Idris Elba felt creatively reborn after the death of his father in 2013.

The 46-year-old actor and musician's dad, Winston, who was born in Sierra Leone, passed away from lung cancer at 72, shortly before the release of his Nelson Mandela biopic, Mandela: Long Walk to Freedom.

He subsequently recorded an album, Mi Mandela, about the experience of playing the South African leader, that he says was also "part of my mourning period for my dad" and it helped him "flesh out ideas about loss, about acceptance of loss".

"My dad died and I was born, weirdly enough," he said in an interview with The Times newspaper in which he explained how his dad's death affected him creatively. "A different side of me was born, a different side of my mother (Eve, who was born in Ghana). Even now, it's hard for me to listen to the album because it takes me to a place."

He also said that he subsequently "learnt things about him that I didn't know while he was alive, and that weren't complimentary".
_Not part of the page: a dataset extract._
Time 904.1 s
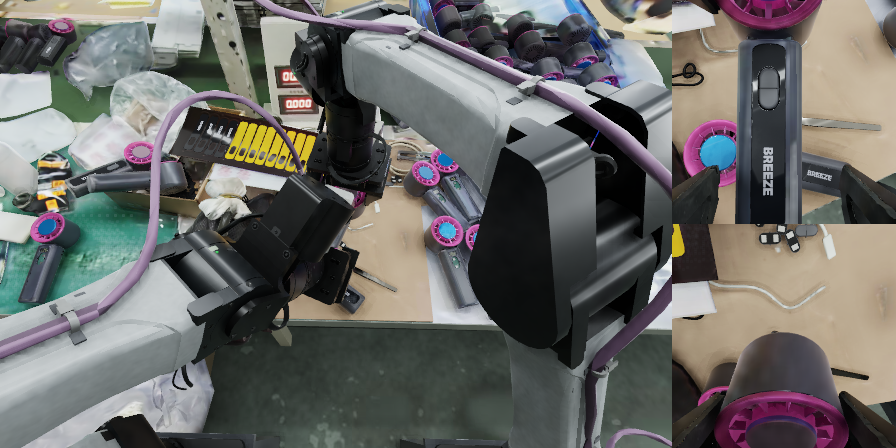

Since then, Idris has played a character based on his father in his Sky One sitcom In the Long Run, and has now co-created a play, Tree, about a young South African's conflicted feelings about their country's past, and how the optimism felt when Mandela became president in 1994, has gone awry.

Idris admits he feels a similar way about Mandela to his father, who he worshipped as a hero, but is now aware he has a more complex legacy.

"To some he is definitely not a hero, believe it or not. That was an eye-opener for me," he mused.

Meanwhile, Tree, which has been hit by controversy ahead of its opening after two writers complained they weren't credited for their work on the play, debuts in Manchester, England on Thursday, before transferring to London's Young Vic theatre on 29 July.